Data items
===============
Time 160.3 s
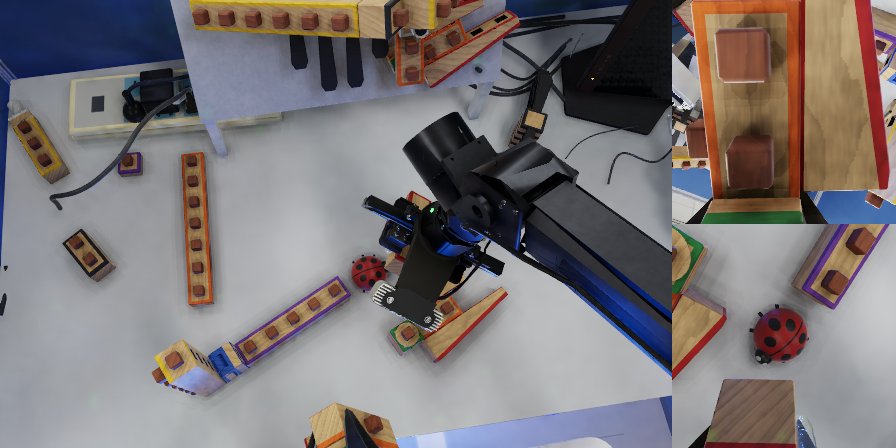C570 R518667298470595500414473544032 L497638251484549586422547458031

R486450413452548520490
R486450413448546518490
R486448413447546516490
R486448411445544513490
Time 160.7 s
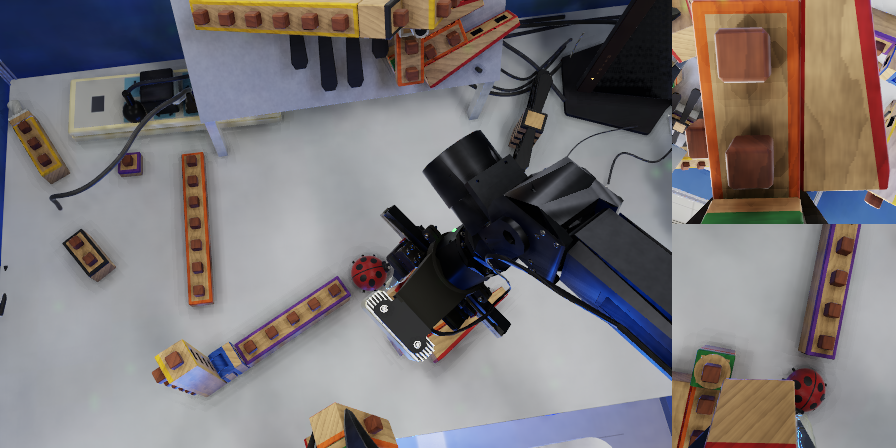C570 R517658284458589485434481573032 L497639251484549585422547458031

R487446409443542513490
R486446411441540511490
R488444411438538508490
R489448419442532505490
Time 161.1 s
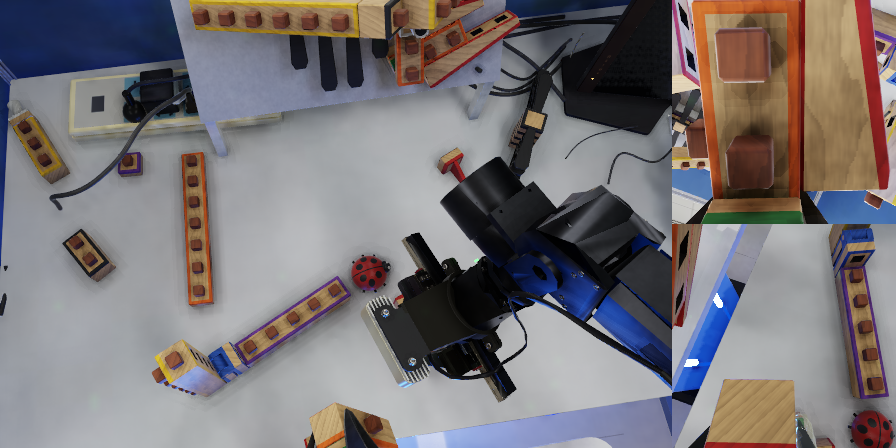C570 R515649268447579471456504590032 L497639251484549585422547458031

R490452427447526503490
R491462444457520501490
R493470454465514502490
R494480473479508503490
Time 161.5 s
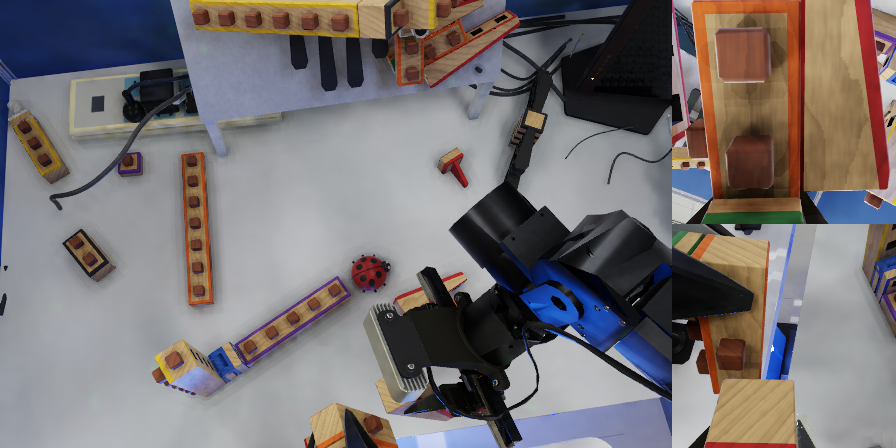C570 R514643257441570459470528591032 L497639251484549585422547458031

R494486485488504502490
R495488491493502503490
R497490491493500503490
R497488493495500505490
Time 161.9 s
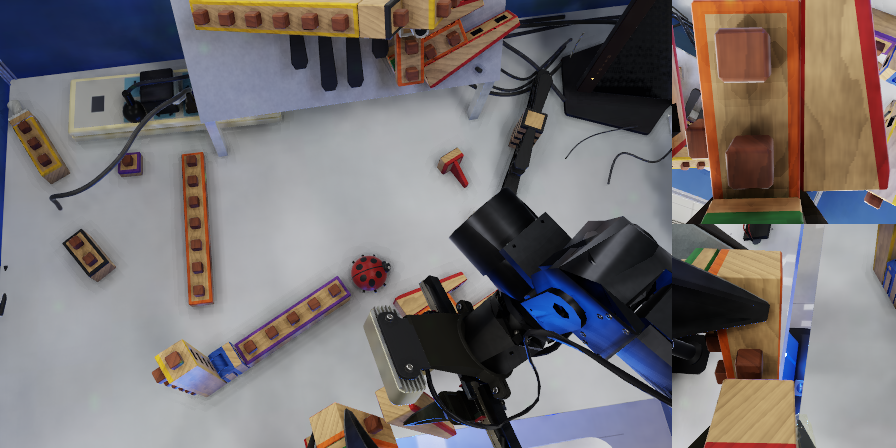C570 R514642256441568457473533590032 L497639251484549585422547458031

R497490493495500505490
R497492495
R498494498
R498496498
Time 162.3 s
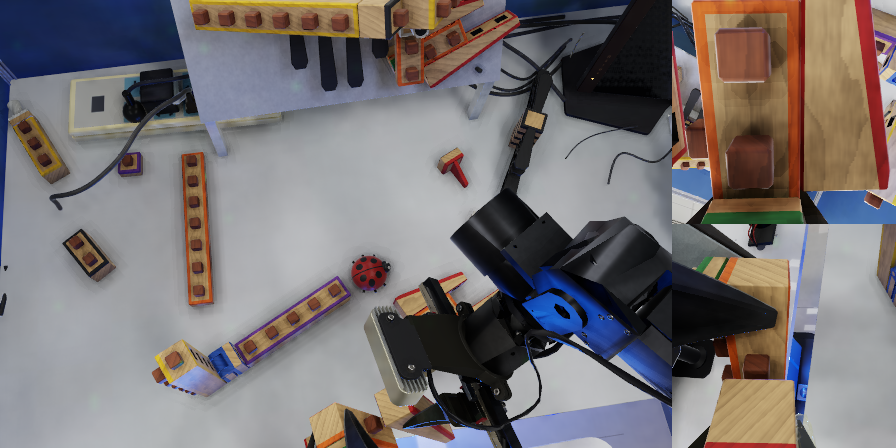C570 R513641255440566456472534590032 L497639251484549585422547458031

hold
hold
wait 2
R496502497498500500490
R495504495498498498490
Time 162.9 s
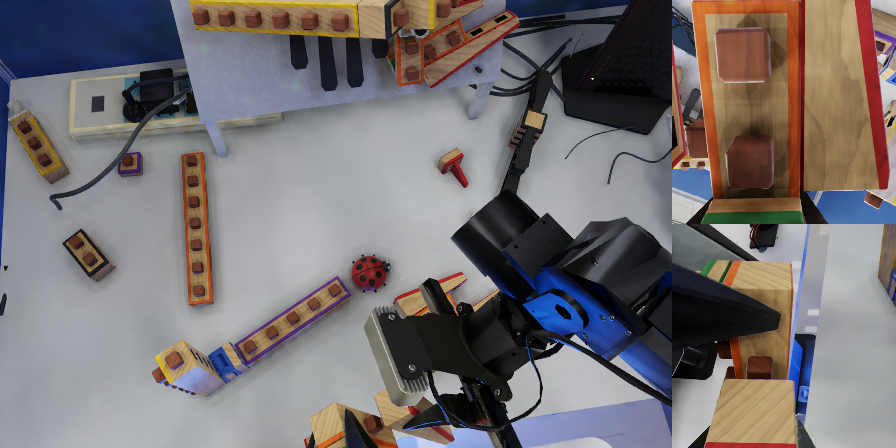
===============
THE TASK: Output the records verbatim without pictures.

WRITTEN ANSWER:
Time 160.3 s
C570 R518667298470595500414473544032 L497638251484549586422547458031

R486450413452548520490
R486450413448546518490
R486448413447546516490
R486448411445544513490
Time 160.7 s
C570 R517658284458589485434481573032 L497639251484549585422547458031

R487446409443542513490
R486446411441540511490
R488444411438538508490
R489448419442532505490
Time 161.1 s
C570 R515649268447579471456504590032 L497639251484549585422547458031

R490452427447526503490
R491462444457520501490
R493470454465514502490
R494480473479508503490
Time 161.5 s
C570 R514643257441570459470528591032 L497639251484549585422547458031

R494486485488504502490
R495488491493502503490
R497490491493500503490
R497488493495500505490
Time 161.9 s
C570 R514642256441568457473533590032 L497639251484549585422547458031

R497490493495500505490
R497492495
R498494498
R498496498
Time 162.3 s
C570 R513641255440566456472534590032 L497639251484549585422547458031

hold
hold
wait 2
R496502497498500500490
R495504495498498498490
Time 162.9 s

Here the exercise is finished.